TB: So my question for you at the beginning about what you would do if you were starting over again was not actually a hypothetical?

Levy: No, no, no.

TB: What are you going to do?

Levy: Well, we’ll see. I might spend some time at one of the companies locally. I might sit in my office, close the door and read lots of papers. I’m just at the point of figuring that out right now.

TB: Oh, that’s very cool. Very cool. So big picture thoughts, when you reflect on your tenure as the head of the department, as the Chair and now Director, what would you want people to know? What’s the most important message you would give folks?

Levy: It’s been an amazing time, and I feel so lucky to have been allowed to do this job and to work with such great people. It’s an incredible organization and we have a reputation for being one of the most collegial computer science schools, departments in the country, and so it’s really fun working with these people.

We’ve done something that I think hasn’t been done before. Kind of forever, there were four number one departments: MIT, Stanford, Berkeley, and Carnegie Mellon. My goal coming in was actually to change the landscape so that people thought of it as a top five, and I think that’s happened. We’ve clearly pushed into that group and it’s very exciting. It’s also very challenging because the competition is those people, and the kinds of resources they have are phenomenal. I don’t know if you know, but MIT, in part seeing us become the Allen School above many other things, decided to create a College of Computing and AI. And the investment is, are you ready? $1 billion.

TB: $1 billion. How’s that compare to annual funding for …

Levy: For the entire University of Washington? And that includes 50 new faculty positions approximately.

TB: Wow.

Levy: So that’s … And Stanford has also putting $1 billion into an AI organization. So those are just the kinds of numbers that are unheard of in the past, so that kind of competition is almost impossible. But anyway, the important thing is that we have moved to become really a national resource, but I want to say again how much we appreciate being in Seattle; appreciate the support of the University, of local tech industry, and actually of the Washington state legislature. I hope they take the same pride that we do in the organization because to a large extent, they’re responsible. They recognized the importance of a strong computer science program at the core of a tech industry, and they were willing to fund our growth. And in response we, as I’ve said, tripled the undergraduate program.

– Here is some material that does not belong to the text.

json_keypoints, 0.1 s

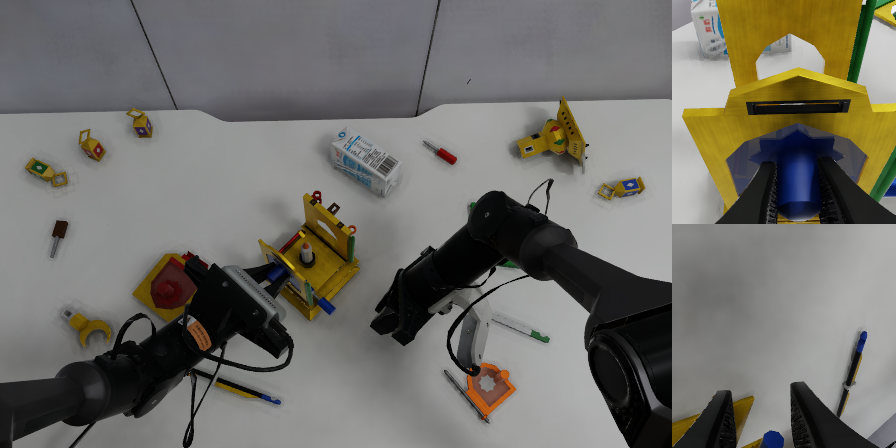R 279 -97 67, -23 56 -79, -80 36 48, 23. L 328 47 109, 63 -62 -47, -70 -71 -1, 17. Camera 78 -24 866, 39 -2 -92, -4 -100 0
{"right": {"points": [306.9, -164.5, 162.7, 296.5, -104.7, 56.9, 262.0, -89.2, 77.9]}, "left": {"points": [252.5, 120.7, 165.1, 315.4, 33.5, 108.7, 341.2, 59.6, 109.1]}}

TB: I was referring earlier to that long term virtuous cycle, and when you think about that and then you put into the equation what’s happening at MIT all the more reason for even these companies that are coming up from Silicon Valley and establishing engineering centers here to step up and contribute, and not poach in a way that diminishes what you’re doing.

Levy: Yeah. Well, we have a great … despite the … poaching is a pejorative word, but we have a great relationship with all of these companies. And one thing to know is that increasingly, we need to have relationship because some of the resources we need cannot be found locally. For lots of AI research, for example, you need access to special hardware; these are called GPUs or TPUs, or whatever. But they’re special purpose hardware devices that are used to accelerate machine learning, training in particular, and other things.

If you’re at Google and you want to solve a hard problem, you can say I need 50,000 GPUs. We don’t happen to have, we don’t have enough power on campus to have the numbers that these people have. And so having access to that, having access to data, and having access to the problem set, understanding the problem set of industry is important to us, so we want to have a relationship with these companies, and we do. But there has to be a balance, and we need to be able to continue to do research, hire good people, keep those people, and to teach our students the skills that industry wants.

TB: Well, Hank Levy, best of luck, and thank you for being here. And I’m looking forward to seeing what you do after you close the office door and figure out what’s going on in those research papers.

Levy: Thank you, Todd. That was fun. I really appreciate it.